Twisteden

Twisteden

Twisteden is home to 2,568 inhabitants (as of 31.12.2023) on an area of 1,340 ha. The popular farm oasis "Irrland" is located on the outskirts of Twisteden. Irrland is a large family and adventure park that is particularly popular with children and young people, even beyond the borders of Kevelaer. Originally founded in 1999 as a sideline of a farm with a corn maze, the park has expanded over the following years to cover an area of 300,000 m² with many attractions. Twisteden was awarded a gold medal in the 1998 national competition "Our village has a future".

Coat of arms

"Twisteden" actually means "two places" - referring to the two historical settlements of Heuvens and Huxen, from which the present-day village was once formed. From a heraldic point of view, this division into two parts finds its very simple symbolic expression in the mixed up two colors of the coat of arms: nine balls are arranged blue on yellow in the upper field of the coat of arms and yellow on blue in the lower field. The nine balls are the signs of St. Quirinus, the patron saint of Twisteden. Experts have already argued about how the saint came to have these symbols. The current theory is that around 1500, Twisteden belonged to a monastery in Neuss. The Roman tribune and saint Quirinus was venerated there. Carved in stone, he looks down from the town hall there and shows the mysterious nine dots on his lance flag. Twisteden was granted parish rights by this Neuss monastery in 1571, and Quirinus has been the patron saint of the municipality ever since. The town of Neuss is of Roman origin and was called Novesia at the time. And this name gave St. Quirinus his bullets: the Latin word for nine is novem and the first four letters are the same as in the city name Novesia.

History

The megalithic graves found in Twisteden indicate a long history of settlement. The oldest surviving source in which the farming community of Twisteden is mentioned dates back to the late Middle Ages. The Landmeisterrechnung of the Duchy of Geldern from 1342/43, a record of income and expenditure, states that the then Duke Reinald II stayed briefly in Twisteden. In 1342, on the Saturday after Carnival, he stopped off in Twisteden with his cavalcade to have lunch in his carriage. He then gave a total of 12 shillings to poor people with whom he had stabled his horses in gratitude for their hospitality. A drainage ditch "Heerenvoere", today known as the "Spanische Ley" or "Veensche Ley", formed the border between Walbeck and Twisteden even before 1342. Before the French period, the ditch was also the border between the duchies of Geldern and Kleve. According to the records of the surveyor Buyx, there must have been a place of justice with a gallows on this very ditch in the area of the "Wember Dyk", which is also the subject of several legends.

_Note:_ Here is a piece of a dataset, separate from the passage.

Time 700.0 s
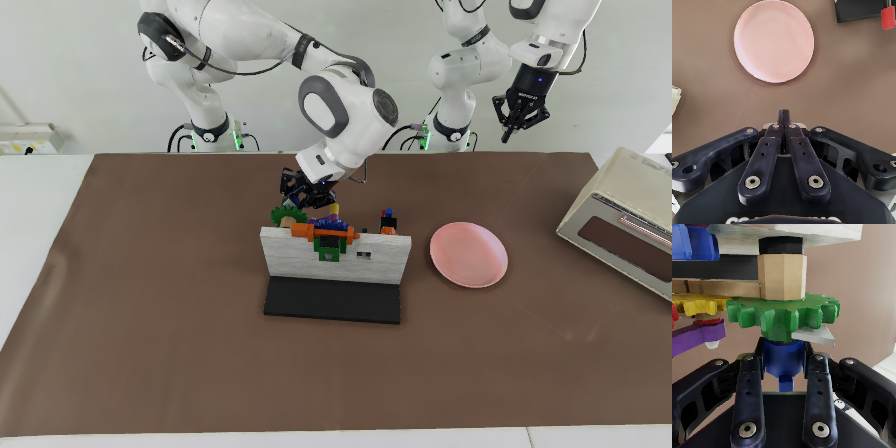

The parish church of St. Quirinus was built in the middle of the village of Twisteden, on Gerberweg, in 1471; a small chapel must have existed there previously. Until the last third of the 16th century, the parish of Twisteden and Kleinkevelaer belonged to the mother parish of Walbeck. In 1667, the church now had 209 people receiving Holy Communion. The "old church" was doubled in size in the first third of the 18th century. In the late summer of 1763, nine of the 52 farms in Twisteden burned down, presumably due to spontaneous combustion.

In the 19th century, the demand for coal grew steadily and large-scale mining began in the Ruhr region. At the turn of the century, so-called exploratory drillings or exploratory boreholes were also made in Twisteden, which even struck hard coal. However, the project was not carried out because the cost of mining the coal was too high. On the other hand, the mining and smelting of turf iron ore in the quarries around Twisteden continued from the Iron Age until the 19th century. The wooden trestle windmill erected at the beginning of the 19th century burned down in 1860 and was replaced by a massive stone windmill, the "van den Braaksche Windmühle". In the second decade of the 20th century, a new church was built on the Dorfstraße for the now rapidly growing community of Twisteden - according to a 1919 census, 115 houses were inhabited - and was consecrated in 1925. The previous church now serves as a cemetery chapel.

The municipality of Twisteden (Amt Kevelaer), which had been independent since the founding of the district of Geldern (1816), was incorporated into the town of Kevelaer in 1969. Twisteden won the federal gold plaque in the national competition "Our village should become more beautiful", now renamed "Our village has a future", in 1998.